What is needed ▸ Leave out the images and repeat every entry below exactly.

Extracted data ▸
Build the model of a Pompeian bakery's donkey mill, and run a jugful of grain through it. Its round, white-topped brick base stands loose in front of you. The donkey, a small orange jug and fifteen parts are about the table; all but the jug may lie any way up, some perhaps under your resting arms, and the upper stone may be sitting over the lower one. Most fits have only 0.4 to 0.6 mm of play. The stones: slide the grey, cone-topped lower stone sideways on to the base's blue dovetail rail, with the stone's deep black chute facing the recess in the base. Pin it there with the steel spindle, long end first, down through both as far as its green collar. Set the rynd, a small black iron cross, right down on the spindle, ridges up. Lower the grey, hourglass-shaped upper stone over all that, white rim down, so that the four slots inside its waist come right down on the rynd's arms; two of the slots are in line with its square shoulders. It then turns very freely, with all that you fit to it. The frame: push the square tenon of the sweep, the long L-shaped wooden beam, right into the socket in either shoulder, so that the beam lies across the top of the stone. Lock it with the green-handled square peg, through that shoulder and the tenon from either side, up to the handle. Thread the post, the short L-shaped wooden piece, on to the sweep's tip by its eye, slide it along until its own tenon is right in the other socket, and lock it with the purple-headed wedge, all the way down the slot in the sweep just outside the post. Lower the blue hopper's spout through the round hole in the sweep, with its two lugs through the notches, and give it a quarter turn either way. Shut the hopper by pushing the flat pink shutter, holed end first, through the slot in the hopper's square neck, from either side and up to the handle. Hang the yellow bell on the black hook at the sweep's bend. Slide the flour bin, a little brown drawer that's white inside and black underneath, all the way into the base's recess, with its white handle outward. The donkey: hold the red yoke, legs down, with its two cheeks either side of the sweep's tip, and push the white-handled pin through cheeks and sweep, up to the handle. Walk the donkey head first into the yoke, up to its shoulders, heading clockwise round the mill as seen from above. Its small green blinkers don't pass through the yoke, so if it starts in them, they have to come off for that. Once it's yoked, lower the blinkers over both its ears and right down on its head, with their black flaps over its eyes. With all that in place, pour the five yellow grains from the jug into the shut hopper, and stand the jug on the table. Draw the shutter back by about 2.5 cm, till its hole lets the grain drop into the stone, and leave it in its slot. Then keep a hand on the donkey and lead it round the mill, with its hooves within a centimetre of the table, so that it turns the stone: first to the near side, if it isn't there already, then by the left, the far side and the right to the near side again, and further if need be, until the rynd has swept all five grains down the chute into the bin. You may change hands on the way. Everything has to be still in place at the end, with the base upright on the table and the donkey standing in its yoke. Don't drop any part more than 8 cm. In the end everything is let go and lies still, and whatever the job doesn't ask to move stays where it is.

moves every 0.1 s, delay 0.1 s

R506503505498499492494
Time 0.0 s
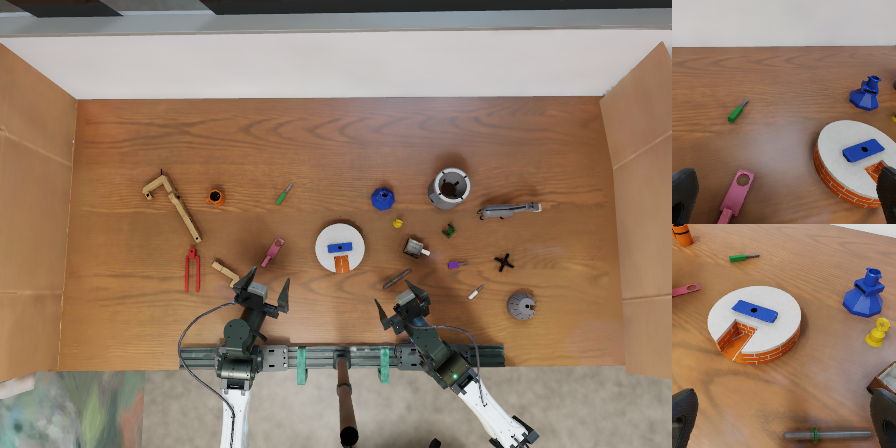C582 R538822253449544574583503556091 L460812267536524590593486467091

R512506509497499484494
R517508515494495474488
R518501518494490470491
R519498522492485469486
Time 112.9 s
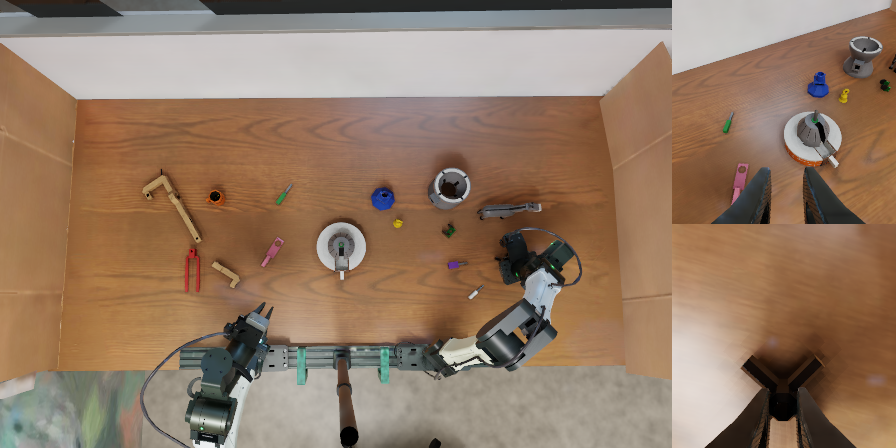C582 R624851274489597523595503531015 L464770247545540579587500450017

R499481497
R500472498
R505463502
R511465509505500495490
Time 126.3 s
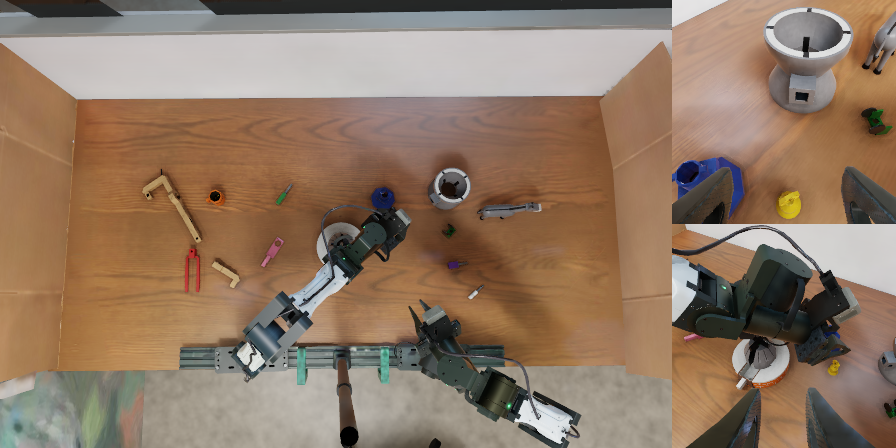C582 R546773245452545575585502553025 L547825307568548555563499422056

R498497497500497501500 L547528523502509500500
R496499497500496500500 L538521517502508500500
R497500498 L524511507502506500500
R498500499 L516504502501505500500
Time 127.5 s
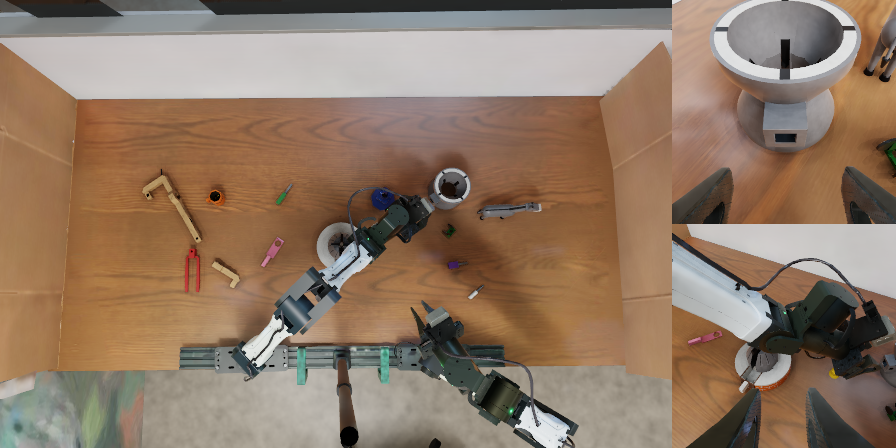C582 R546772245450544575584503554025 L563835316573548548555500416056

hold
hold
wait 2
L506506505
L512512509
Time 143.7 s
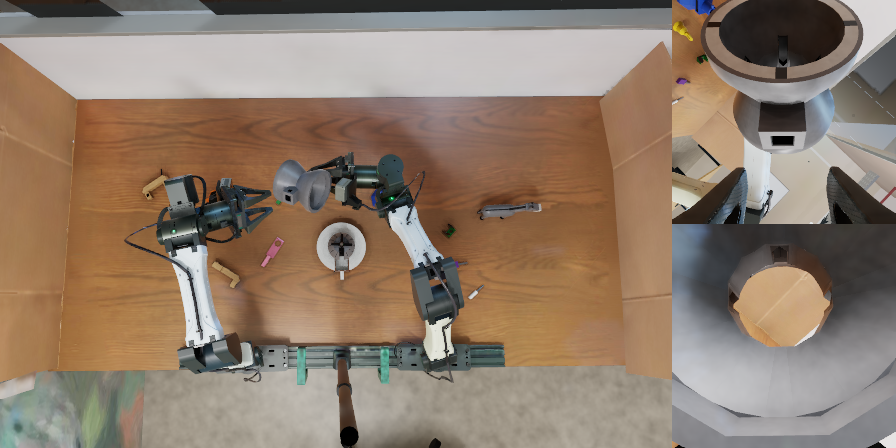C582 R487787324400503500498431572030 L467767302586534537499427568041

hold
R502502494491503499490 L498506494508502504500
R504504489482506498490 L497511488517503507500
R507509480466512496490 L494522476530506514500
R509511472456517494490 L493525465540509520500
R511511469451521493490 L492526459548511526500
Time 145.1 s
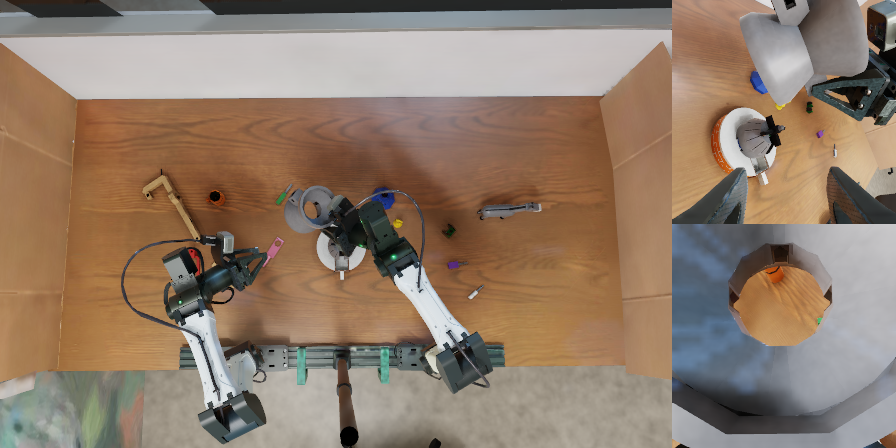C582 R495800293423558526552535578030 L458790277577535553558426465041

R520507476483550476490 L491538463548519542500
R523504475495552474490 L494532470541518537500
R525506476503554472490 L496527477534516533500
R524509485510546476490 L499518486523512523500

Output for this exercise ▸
Build the model of a Pompeian bakery's donkey mill, and run a jugful of grain through it. Its round, white-topped brick base stands loose in front of you. The donkey, a small orange jug and fifteen parts are about the table; all but the jug may lie any way up, some perhaps under your resting arms, and the upper stone may be sitting over the lower one. Most fits have only 0.4 to 0.6 mm of play. The stones: slide the grey, cone-topped lower stone sideways on to the base's blue dovetail rail, with the stone's deep black chute facing the recess in the base. Pin it there with the steel spindle, long end first, down through both as far as its green collar. Set the rynd, a small black iron cross, right down on the spindle, ridges up. Lower the grey, hourglass-shaped upper stone over all that, white rim down, so that the four slots inside its waist come right down on the rynd's arms; two of the slots are in line with its square shoulders. It then turns very freely, with all that you fit to it. The frame: push the square tenon of the sweep, the long L-shaped wooden beam, right into the socket in either shoulder, so that the beam lies across the top of the stone. Lock it with the green-handled square peg, through that shoulder and the tenon from either side, up to the handle. Thread the post, the short L-shaped wooden piece, on to the sweep's tip by its eye, slide it along until its own tenon is right in the other socket, and lock it with the purple-headed wedge, all the way down the slot in the sweep just outside the post. Lower the blue hopper's spout through the round hole in the sweep, with its two lugs through the notches, and give it a quarter turn either way. Shut the hopper by pushing the flat pink shutter, holed end first, through the slot in the hopper's square neck, from either side and up to the handle. Hang the yellow bell on the black hook at the sweep's bend. Slide the flour bin, a little brown drawer that's white inside and black underneath, all the way into the base's recess, with its white handle outward. The donkey: hold the red yoke, legs down, with its two cheeks either side of the sweep's tip, and push the white-handled pin through cheeks and sweep, up to the handle. Walk the donkey head first into the yoke, up to its shoulders, heading clockwise round the mill as seen from above. Its small green blinkers don't pass through the yoke, so if it starts in them, they have to come off for that. Once it's yoked, lower the blinkers over both its ears and right down on its head, with their black flaps over its eyes. With all that in place, pour the five yellow grains from the jug into the shut hopper, and stand the jug on the table. Draw the shutter back by about 2.5 cm, till its hole lets the grain drop into the stone, and leave it in its slot. Then keep a hand on the donkey and lead it round the mill, with its hooves within a centimetre of the table, so that it turns the stone: first to the near side, if it isn't there already, then by the left, the far side and the right to the near side again, and further if need be, until the rynd has swept all five grains down the chute into the bin. You may change hands on the way. Everything has to be still in place at the end, with the base upright on the table and the donkey standing in its yoke. Don't drop any part more than 8 cm. In the end everything is let go and lies still, and whatever the job doesn't ask to move stays where it is.

moves every 0.1 s, delay 0.1 s

R506503505498499492494
Time 0.0 s
C582 R538822253449544574583503556091 L460812267536524590593486467091

R512506509497499484494
R517508515494495474488
R518501518494490470491
R519498522492485469486
Time 112.9 s
C582 R624851274489597523595503531015 L464770247545540579587500450017

R499481497
R500472498
R505463502
R511465509505500495490
Time 126.3 s
C582 R546773245452545575585502553025 L547825307568548555563499422056

R498497497500497501500 L547528523502509500500
R496499497500496500500 L538521517502508500500
R497500498 L524511507502506500500
R498500499 L516504502501505500500
Time 127.5 s
C582 R546772245450544575584503554025 L563835316573548548555500416056

hold
hold
wait 2
L506506505
L512512509
Time 143.7 s
C582 R487787324400503500498431572030 L467767302586534537499427568041

hold
R502502494491503499490 L498506494508502504500
R504504489482506498490 L497511488517503507500
R507509480466512496490 L494522476530506514500
R509511472456517494490 L493525465540509520500
R511511469451521493490 L492526459548511526500
Time 145.1 s
C582 R495800293423558526552535578030 L458790277577535553558426465041

R520507476483550476490 L491538463548519542500
R523504475495552474490 L494532470541518537500
R525506476503554472490 L496527477534516533500
R524509485510546476490 L499518486523512523500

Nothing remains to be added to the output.